Each meaning may refer to topics, like:

* ``sci`` - about science
* ``body`` - part of body
* ``math`` - mathematics
* ``chem`` - chemicals
* ``bio`` - biology
* ``music``
* ``meal``, ``office``, etc
* ``size``, ``shape``, ``age``, ``color``

Synonyms marked by ``syn:``, antonyms marked by ``ant:``, related (see also)
terms marked by ``rel:``, topics/tags marked by ``topic:``.

Translation marked by lowercase ISO 639-1 code, like:

* ``en:`` - English
* ``ru:`` - Russian
* ``uk:`` - Ukrainian
* ``la:`` - Latin

Pronunciation variants marked by:

* ``Am`` - American
* ``Br`` - Great Britain
* ``Au`` - Australian

C5 dictionary source file format
================================

For source file format used dictd C5 file format. See::

  $ man 1 dictfmt

Shortly:

 * Headwords was preceded by 5 or more underscore characters ``_`` and a blank
   line.
 * Article may have several headwords, in that case they are placed in one line
   and separated by ``;<SPACE>``.
 * All text until the next headword is considered as the definition.
 * Any leading ``@`` characters are stripped out, but the file is otherwise
   unchanged.
 * UTF-8 encoding is supported at least by Goldendict.

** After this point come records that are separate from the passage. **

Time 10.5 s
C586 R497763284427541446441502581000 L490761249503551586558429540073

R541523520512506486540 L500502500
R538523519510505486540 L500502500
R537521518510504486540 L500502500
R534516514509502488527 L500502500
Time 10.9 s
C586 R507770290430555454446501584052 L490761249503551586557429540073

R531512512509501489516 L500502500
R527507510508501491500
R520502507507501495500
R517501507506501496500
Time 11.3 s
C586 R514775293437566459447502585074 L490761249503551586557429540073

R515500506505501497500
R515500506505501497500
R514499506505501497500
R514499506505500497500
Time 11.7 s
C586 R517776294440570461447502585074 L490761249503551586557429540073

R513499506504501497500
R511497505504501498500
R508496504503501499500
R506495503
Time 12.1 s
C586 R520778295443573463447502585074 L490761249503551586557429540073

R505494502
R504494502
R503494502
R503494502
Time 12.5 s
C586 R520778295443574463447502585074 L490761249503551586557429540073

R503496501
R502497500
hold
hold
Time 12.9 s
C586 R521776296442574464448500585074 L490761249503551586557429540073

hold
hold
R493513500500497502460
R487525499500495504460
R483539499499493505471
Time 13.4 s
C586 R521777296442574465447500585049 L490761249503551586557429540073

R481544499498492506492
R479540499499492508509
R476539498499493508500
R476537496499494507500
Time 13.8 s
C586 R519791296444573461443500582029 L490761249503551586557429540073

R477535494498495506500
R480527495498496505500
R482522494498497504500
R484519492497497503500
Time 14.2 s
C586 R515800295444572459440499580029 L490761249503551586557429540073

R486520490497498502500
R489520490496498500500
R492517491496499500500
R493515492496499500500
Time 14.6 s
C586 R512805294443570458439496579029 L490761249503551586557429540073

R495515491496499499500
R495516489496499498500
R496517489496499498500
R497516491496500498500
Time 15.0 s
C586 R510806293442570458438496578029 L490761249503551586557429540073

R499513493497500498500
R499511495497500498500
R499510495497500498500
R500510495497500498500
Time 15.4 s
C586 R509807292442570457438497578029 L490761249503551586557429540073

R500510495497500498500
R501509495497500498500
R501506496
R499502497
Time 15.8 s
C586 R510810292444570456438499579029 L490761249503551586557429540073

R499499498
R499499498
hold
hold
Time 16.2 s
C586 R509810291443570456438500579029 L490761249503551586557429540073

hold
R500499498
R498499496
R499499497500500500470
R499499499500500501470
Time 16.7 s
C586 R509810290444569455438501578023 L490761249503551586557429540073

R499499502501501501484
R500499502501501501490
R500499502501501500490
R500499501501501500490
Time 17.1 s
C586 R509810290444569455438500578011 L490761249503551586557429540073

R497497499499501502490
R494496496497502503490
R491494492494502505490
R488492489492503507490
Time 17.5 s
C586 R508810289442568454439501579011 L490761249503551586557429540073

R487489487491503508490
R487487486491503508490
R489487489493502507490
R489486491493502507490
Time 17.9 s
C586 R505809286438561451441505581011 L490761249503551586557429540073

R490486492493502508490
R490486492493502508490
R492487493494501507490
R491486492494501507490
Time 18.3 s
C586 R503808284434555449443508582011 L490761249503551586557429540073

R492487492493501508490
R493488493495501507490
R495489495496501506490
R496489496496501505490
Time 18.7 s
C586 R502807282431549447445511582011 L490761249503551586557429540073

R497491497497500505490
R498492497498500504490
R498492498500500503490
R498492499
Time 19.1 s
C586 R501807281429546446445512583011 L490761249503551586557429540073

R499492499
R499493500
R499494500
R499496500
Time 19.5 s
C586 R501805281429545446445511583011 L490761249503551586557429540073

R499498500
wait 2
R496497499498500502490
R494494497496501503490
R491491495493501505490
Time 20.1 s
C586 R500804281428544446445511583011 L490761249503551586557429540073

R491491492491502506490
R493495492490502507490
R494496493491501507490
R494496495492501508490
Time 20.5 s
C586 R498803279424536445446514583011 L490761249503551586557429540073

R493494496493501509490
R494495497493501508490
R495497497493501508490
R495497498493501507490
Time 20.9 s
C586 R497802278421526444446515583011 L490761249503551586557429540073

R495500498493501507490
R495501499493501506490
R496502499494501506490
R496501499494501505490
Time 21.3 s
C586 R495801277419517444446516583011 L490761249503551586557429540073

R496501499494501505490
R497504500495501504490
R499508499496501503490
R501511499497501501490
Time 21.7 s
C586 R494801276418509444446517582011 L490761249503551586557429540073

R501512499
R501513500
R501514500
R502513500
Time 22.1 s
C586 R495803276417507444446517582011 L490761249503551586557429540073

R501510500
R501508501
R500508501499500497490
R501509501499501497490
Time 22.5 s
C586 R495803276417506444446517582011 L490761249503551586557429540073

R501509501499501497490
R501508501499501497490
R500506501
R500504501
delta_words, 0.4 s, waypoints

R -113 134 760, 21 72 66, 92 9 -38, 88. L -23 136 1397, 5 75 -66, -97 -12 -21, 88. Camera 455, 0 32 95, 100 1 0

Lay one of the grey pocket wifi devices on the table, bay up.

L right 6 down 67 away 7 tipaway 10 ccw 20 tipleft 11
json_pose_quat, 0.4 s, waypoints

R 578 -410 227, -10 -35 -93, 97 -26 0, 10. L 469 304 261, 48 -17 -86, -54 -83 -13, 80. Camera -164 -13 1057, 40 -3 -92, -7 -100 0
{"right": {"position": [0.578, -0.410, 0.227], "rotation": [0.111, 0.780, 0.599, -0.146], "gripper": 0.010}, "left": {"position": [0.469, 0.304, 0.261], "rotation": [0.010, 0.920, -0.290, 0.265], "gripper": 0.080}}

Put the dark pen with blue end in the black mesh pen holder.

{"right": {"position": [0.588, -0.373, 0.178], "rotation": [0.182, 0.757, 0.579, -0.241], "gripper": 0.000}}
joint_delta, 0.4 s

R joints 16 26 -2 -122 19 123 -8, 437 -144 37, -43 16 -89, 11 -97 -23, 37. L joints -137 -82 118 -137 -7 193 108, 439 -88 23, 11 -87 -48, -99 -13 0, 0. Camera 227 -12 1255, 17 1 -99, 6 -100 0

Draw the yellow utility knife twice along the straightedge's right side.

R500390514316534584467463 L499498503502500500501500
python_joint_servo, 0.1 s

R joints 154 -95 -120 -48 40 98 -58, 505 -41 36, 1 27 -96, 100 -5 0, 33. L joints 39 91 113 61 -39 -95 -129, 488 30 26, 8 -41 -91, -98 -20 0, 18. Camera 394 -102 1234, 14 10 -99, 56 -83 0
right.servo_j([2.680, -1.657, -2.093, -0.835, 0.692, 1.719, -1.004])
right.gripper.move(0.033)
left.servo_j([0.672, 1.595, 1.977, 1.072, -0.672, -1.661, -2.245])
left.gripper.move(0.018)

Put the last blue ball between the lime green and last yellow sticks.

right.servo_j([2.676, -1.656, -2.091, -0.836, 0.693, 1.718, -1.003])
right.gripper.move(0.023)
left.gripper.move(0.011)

gadict project used C5 format in the past but switched to own format.

TODO convention
===============

Entries or parts of text that was not completed marked by keywords:

  TODO
    incomplete
  XXX
    urgent incomplete

Makefile rules ``todo`` find this occurrence in sources::

  $ make todo

World wide dictionary formats and standards
===========================================

  http://en.wikipedia.org/wiki/Dictionary_writing_system
                Dictionary writing system
  http://www.sil.org/computing/shoebox/mdf.html
                Multi-Dictionary Formatter (MDF). It defines about 100 data
                field markers.
  http://fieldworks.sil.org/flex/
                FieldWorks Language Explorer (or FLEx, for short) is designed
                to help field linguists perform many common language
                documentation and analysis tasks.
  http://code.google.com/p/lift-standard/
                LIFT (Lexicon Interchange FormaT) is an XML format for storing
                lexical information, as used in the creation of dictionaries.
                It's not necessarily the format for your lexicon.
  http://www.lexiquepro.com/
                Lexique Pro is an interactive lexicon viewer and editor, with
                hyperlinks between entries, category views, dictionary
                reversal, search, and export tools. It's designed to display
                your data in a user-friendly format so you can distribute it
                to others.
  http://deb.fi.muni.cz/index.php
                DEBII — Dictionary Editor and Browser

Register gadict dictionaries for dictd under Debian
===================================================
::

  $ su
  $ cat >>etc/dictd/dictd.order <<EOF
  gadict-dictabbr
  /home/user/usr/share/dictd/
  $ dictdconfig --write
  $ /etc/init.d/dictd restart
  $ ^D
  $ dictdconfig --list
  $ dict -d gadict-dictabbr v

Typing IPA chars in Emacs
=========================

For entering IPA chars use IPA input method. To enable it type::

  C-u C-\ ipa <enter>

All chars from alphabet typed as usual. To type special IPA chars use next key
bindings (or read help in Emacs by ``M-x describe-input-method`` or ``C-h I``).

For vowel::

  æ  ae
  ɑ  o| or A
  ɒ  |o  or /A
  ʊ  U
  ɛ  /3 or E
  ɔ  /c
  ə  /e
  ʌ  /v
  ɪ  I

For consonant::

  θ  th
  ð  dh
  ʃ  sh
  ʧ  tsh
  ʒ  zh or 3
  ŋ  ng
  ɡ  g
  ɹ  /r

Special chars::

  ː  : (semicolon)
  ˈ  ' (quote)
  ˌ  ` (back quote)

Alternatively use ``ipa-x-sampa`` or ``ipa-kirshenbaum`` input method (for help
type: ``C-h I ipa-x-sampa RET`` or ``C-h I ipa-kirshenbaum RET``).